US President Joe Biden emphasizes the strengthening of the domestic chip industry. However, China is not only important for the industry as a supplier country, but also as a growth market for electronic devices. (Image: Intel)

This is on the agenda of many manufacturers and governments because the political and economic relationship between the People’s Republic of China and “the West” is a huge factor of uncertainty. A few weeks ago, the USA issued new and stricter sanctions against Chinese chip companies. These should primarily hinder the development and production of modern semiconductor components for supercomputers, weapons, and AI systems. But they are likely to affect Chinese chip companies in general.

Although they have so far only been of minor importance on the world market, China could counter the US sanctions with its own sanctions against Western companies. China would cut itself in the foot with this but could accept it in order to damage its existing trading partners in the USA, the EU, Japan, and Korea even more. To give an example: German automobile companies sell more than every third vehicle in China. The growth of many chip manufacturers and their suppliers also depends crucially on Chinese customers.

In other words, a trade war between China and the US, and the EU could destroy what has been a rosy medium-term outlook for chips. It is true that the demand for chips will also increase significantly within the western industrialized nations in the coming years. But if the Chinese sales market, which accounts for around 18 percent of the world’s population, weakens or, in extreme cases, even collapses, it will be difficult for many companies.

However, it is currently considered unlikely that China will be largely sealed off from the western market. Because China also has a lot to lose: the economy is no longer growing as fast as it used to, partly because of the tough lockdowns. In this situation, additional loads are more difficult to cope with. However, China does not want to be interfered with in its own politics.
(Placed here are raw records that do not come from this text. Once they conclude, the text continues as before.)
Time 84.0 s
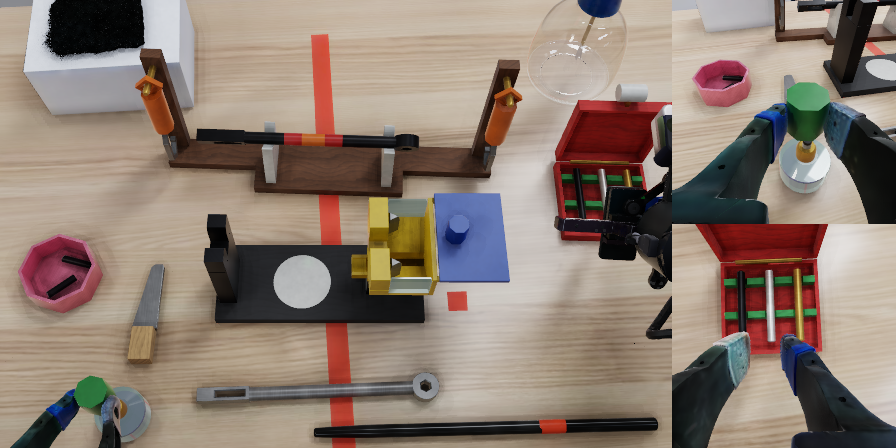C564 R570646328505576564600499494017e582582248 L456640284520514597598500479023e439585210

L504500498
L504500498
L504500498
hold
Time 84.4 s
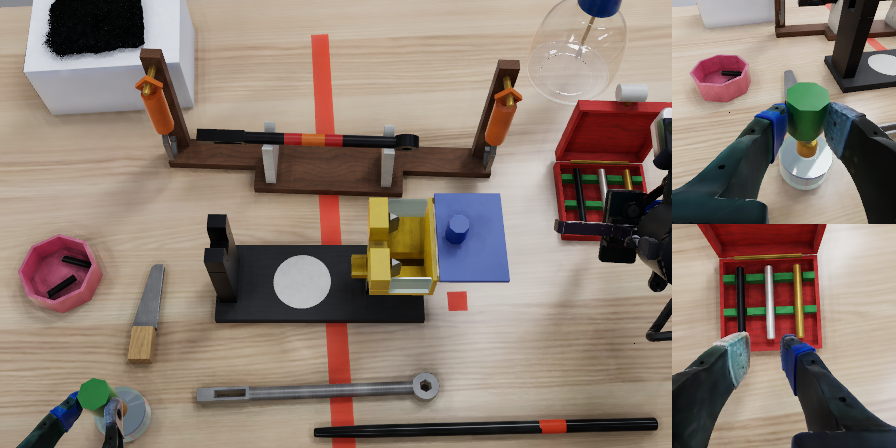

On the contrary, Xi Jinping has continued to consolidate his power. However, the USA and the EU criticize many aspects of Chinese politics: the threat to Taiwan, the disregard for human rights, the oppression of minorities such as the Uyghurs, the purchase of Russian raw materials, the strategic acquisition of companies in industrialized countries and major projects such as the new Silk Road.

There is therefore considerable potential for conflict between the closely intertwined trading partners and long-held assessments have changed. The war against Ukraine has discredited the concept of “change through trade” for many. US President Joe Biden shows a clear edge against China and US companies dominate the chip industry. In view of the many other imponderables – energy prices, security of supply, supply chains, inflation, and pandemic – semiconductor companies can plan poorly. However, the high investments in new chip fabs can also be stretched out over longer periods of time if demand increases more slowly than previously planned.